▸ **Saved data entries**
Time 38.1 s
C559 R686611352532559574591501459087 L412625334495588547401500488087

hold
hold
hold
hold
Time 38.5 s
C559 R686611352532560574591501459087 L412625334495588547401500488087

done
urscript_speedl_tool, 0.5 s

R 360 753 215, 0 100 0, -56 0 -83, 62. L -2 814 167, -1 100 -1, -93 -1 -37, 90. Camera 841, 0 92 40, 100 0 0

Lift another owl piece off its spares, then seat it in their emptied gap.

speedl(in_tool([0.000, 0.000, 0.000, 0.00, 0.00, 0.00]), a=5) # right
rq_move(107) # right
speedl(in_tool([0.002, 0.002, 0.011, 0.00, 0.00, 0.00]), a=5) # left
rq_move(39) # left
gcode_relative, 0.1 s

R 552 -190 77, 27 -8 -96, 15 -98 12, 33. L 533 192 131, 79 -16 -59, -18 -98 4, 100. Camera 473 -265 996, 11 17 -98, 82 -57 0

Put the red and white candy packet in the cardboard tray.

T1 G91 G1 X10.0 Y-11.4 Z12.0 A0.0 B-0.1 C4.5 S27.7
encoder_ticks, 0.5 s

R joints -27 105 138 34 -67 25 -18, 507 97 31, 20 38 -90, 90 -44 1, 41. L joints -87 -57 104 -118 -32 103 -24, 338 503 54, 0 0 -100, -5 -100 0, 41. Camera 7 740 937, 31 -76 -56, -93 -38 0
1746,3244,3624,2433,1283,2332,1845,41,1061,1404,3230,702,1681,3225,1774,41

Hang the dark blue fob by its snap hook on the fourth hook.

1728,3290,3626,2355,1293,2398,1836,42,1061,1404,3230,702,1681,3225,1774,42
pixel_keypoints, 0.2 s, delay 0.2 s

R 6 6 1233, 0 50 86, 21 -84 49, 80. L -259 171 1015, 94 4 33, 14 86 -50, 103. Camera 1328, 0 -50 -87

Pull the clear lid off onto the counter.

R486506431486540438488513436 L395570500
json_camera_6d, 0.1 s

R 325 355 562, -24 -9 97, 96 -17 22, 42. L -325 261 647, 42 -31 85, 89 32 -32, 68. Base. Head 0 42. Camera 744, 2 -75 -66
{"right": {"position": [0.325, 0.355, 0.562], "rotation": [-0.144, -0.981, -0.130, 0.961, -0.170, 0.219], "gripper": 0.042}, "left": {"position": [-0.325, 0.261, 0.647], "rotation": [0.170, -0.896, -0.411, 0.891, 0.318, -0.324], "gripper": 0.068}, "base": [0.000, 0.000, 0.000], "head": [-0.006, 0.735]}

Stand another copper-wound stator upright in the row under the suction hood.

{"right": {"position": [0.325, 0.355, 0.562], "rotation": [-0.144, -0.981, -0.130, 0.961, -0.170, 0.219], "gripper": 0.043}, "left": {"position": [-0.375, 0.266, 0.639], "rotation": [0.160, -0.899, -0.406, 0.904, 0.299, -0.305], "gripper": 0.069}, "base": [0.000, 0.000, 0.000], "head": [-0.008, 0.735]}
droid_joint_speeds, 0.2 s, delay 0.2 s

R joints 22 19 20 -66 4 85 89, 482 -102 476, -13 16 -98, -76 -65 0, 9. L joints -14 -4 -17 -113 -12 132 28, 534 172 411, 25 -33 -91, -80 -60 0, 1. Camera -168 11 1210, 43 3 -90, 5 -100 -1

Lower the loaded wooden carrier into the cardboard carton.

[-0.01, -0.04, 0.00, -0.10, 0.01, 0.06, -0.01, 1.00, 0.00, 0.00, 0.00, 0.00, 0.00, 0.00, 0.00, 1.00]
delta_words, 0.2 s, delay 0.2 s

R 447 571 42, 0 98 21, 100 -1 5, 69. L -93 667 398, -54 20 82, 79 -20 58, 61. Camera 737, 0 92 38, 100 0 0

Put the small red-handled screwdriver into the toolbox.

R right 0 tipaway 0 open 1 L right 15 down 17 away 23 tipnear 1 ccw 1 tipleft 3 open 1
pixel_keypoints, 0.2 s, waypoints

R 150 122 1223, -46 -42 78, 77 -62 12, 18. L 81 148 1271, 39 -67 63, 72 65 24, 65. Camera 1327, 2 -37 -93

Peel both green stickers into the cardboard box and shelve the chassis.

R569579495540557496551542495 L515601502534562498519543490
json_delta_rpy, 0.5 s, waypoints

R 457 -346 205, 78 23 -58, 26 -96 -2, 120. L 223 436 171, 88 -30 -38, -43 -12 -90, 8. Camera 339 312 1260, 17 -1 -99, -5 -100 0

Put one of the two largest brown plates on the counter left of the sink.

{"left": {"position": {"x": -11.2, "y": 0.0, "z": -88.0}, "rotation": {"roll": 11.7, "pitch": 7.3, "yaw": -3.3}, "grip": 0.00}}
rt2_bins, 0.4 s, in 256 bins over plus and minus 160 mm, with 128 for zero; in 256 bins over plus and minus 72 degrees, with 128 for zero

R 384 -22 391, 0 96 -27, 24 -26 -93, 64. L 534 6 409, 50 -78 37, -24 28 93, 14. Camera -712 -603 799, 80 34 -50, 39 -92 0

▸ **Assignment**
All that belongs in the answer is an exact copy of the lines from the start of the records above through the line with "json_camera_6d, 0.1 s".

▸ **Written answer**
Time 38.1 s
C559 R686611352532559574591501459087 L412625334495588547401500488087

hold
hold
hold
hold
Time 38.5 s
C559 R686611352532560574591501459087 L412625334495588547401500488087

done
urscript_speedl_tool, 0.5 s

R 360 753 215, 0 100 0, -56 0 -83, 62. L -2 814 167, -1 100 -1, -93 -1 -37, 90. Camera 841, 0 92 40, 100 0 0

Lift another owl piece off its spares, then seat it in their emptied gap.

speedl(in_tool([0.000, 0.000, 0.000, 0.00, 0.00, 0.00]), a=5) # right
rq_move(107) # right
speedl(in_tool([0.002, 0.002, 0.011, 0.00, 0.00, 0.00]), a=5) # left
rq_move(39) # left
gcode_relative, 0.1 s

R 552 -190 77, 27 -8 -96, 15 -98 12, 33. L 533 192 131, 79 -16 -59, -18 -98 4, 100. Camera 473 -265 996, 11 17 -98, 82 -57 0

Put the red and white candy packet in the cardboard tray.

T1 G91 G1 X10.0 Y-11.4 Z12.0 A0.0 B-0.1 C4.5 S27.7
encoder_ticks, 0.5 s

R joints -27 105 138 34 -67 25 -18, 507 97 31, 20 38 -90, 90 -44 1, 41. L joints -87 -57 104 -118 -32 103 -24, 338 503 54, 0 0 -100, -5 -100 0, 41. Camera 7 740 937, 31 -76 -56, -93 -38 0
1746,3244,3624,2433,1283,2332,1845,41,1061,1404,3230,702,1681,3225,1774,41

Hang the dark blue fob by its snap hook on the fourth hook.

1728,3290,3626,2355,1293,2398,1836,42,1061,1404,3230,702,1681,3225,1774,42
pixel_keypoints, 0.2 s, delay 0.2 s

R 6 6 1233, 0 50 86, 21 -84 49, 80. L -259 171 1015, 94 4 33, 14 86 -50, 103. Camera 1328, 0 -50 -87

Pull the clear lid off onto the counter.

R486506431486540438488513436 L395570500
json_camera_6d, 0.1 s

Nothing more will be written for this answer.